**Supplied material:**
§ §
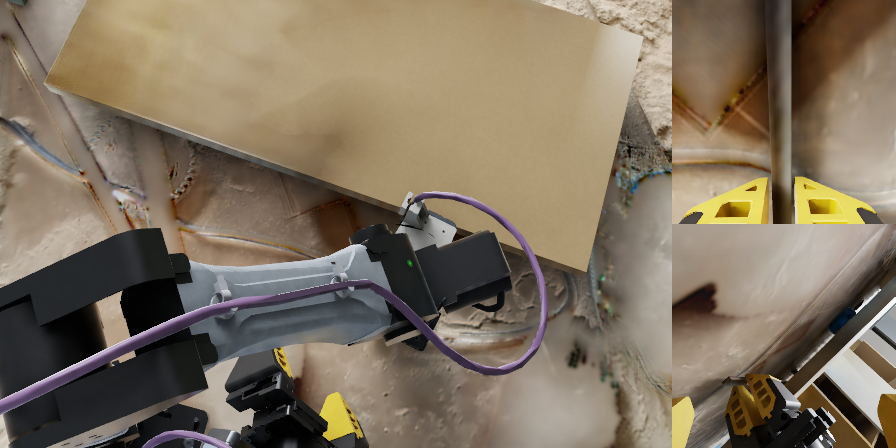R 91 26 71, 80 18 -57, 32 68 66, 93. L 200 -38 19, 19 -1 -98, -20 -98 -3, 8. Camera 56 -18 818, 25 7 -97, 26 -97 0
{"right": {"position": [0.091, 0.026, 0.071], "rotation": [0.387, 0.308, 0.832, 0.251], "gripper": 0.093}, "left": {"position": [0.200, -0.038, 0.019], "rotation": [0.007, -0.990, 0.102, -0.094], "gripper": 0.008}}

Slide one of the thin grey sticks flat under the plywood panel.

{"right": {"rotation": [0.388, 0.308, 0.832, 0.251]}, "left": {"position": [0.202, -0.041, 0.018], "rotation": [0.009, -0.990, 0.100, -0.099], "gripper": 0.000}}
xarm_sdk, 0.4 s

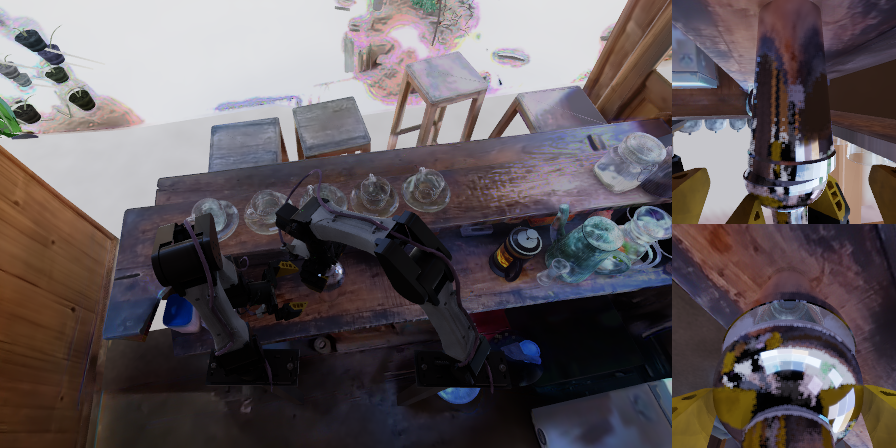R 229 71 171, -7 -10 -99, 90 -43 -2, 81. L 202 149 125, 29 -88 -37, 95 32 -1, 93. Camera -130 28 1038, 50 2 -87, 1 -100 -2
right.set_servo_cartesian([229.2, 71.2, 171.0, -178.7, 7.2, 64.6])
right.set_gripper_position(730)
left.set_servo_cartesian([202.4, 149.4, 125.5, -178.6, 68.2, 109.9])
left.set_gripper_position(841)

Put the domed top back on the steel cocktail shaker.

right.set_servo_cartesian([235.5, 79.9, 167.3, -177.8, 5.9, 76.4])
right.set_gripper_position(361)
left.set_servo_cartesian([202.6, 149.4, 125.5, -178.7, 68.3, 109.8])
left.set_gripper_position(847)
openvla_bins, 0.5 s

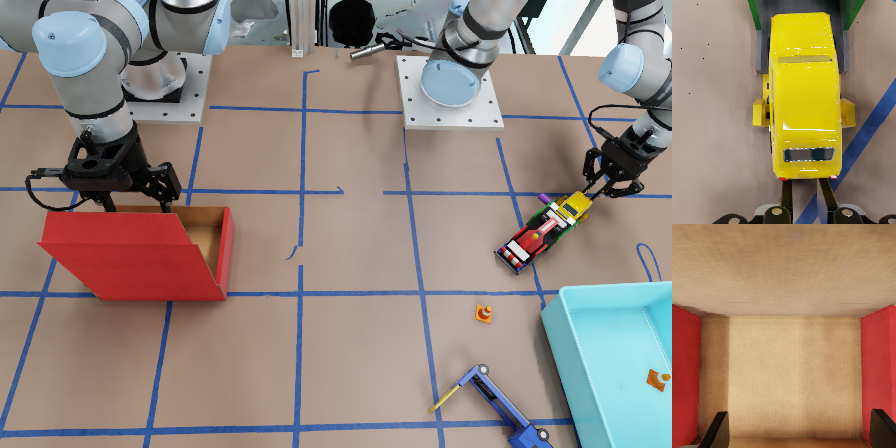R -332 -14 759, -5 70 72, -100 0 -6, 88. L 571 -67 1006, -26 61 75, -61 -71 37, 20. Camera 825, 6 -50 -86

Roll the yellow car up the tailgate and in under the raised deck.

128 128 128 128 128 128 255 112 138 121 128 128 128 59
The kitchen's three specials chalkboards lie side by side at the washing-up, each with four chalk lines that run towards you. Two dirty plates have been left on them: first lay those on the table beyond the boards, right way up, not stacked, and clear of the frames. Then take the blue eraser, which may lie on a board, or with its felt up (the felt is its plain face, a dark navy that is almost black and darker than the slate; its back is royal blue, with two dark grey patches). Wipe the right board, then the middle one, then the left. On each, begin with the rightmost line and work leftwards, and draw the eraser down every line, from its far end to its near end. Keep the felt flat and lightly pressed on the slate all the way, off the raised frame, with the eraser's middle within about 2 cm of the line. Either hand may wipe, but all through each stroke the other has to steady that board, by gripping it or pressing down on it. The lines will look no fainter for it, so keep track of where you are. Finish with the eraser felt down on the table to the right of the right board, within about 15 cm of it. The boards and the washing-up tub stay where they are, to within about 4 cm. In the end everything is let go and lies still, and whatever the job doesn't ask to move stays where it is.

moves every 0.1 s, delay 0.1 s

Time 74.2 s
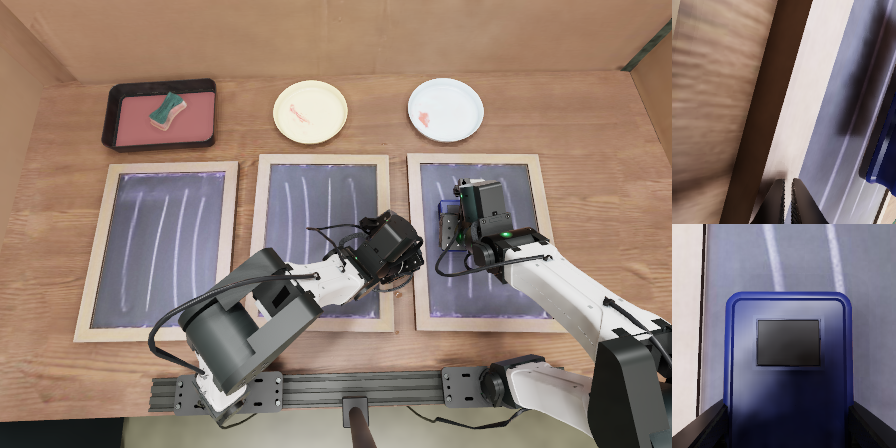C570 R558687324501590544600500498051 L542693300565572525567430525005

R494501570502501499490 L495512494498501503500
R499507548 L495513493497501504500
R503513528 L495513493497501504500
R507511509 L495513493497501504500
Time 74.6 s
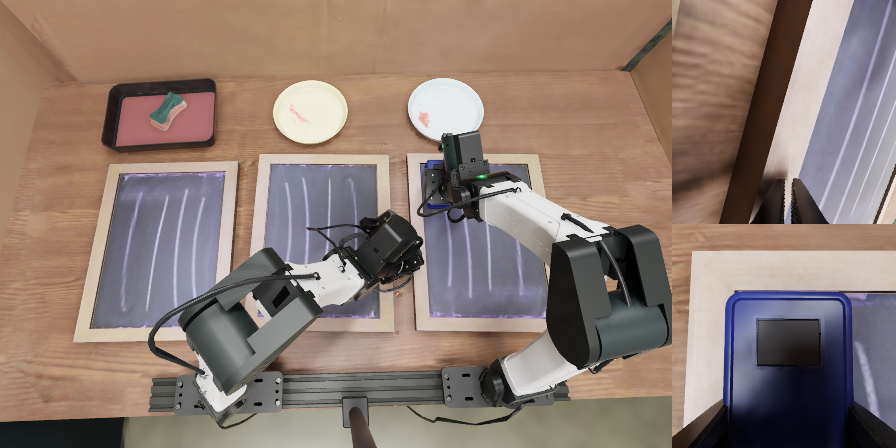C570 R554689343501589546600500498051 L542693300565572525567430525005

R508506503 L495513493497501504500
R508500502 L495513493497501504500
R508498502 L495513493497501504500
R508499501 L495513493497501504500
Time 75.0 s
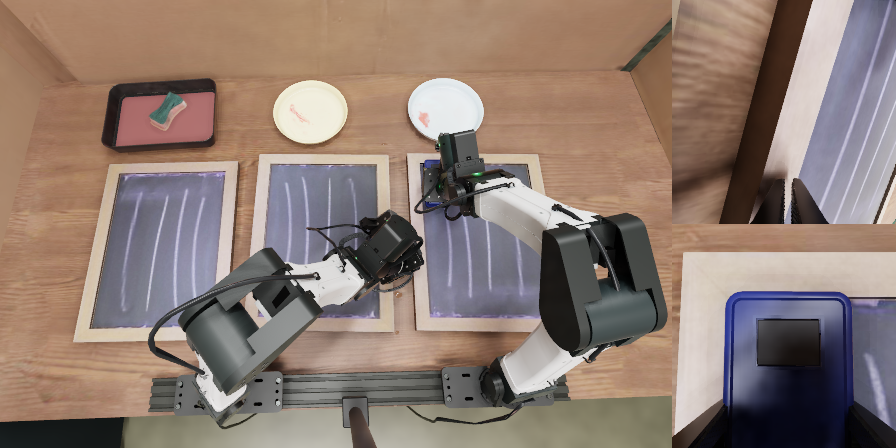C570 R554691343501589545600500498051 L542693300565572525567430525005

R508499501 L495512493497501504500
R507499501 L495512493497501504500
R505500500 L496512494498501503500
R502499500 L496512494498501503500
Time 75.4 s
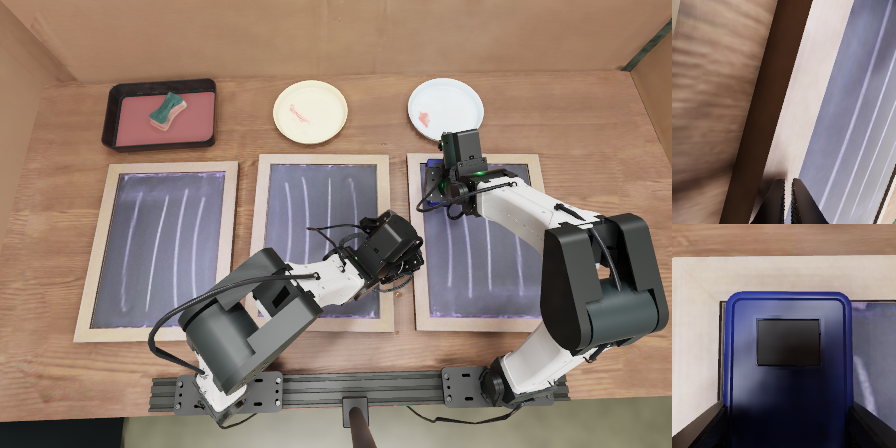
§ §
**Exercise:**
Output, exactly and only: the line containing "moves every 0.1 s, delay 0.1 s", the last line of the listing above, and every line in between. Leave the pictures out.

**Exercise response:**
moves every 0.1 s, delay 0.1 s

Time 74.2 s
C570 R558687324501590544600500498051 L542693300565572525567430525005

R494501570502501499490 L495512494498501503500
R499507548 L495513493497501504500
R503513528 L495513493497501504500
R507511509 L495513493497501504500
Time 74.6 s
C570 R554689343501589546600500498051 L542693300565572525567430525005

R508506503 L495513493497501504500
R508500502 L495513493497501504500
R508498502 L495513493497501504500
R508499501 L495513493497501504500
Time 75.0 s
C570 R554691343501589545600500498051 L542693300565572525567430525005

R508499501 L495512493497501504500
R507499501 L495512493497501504500
R505500500 L496512494498501503500
R502499500 L496512494498501503500
Time 75.4 s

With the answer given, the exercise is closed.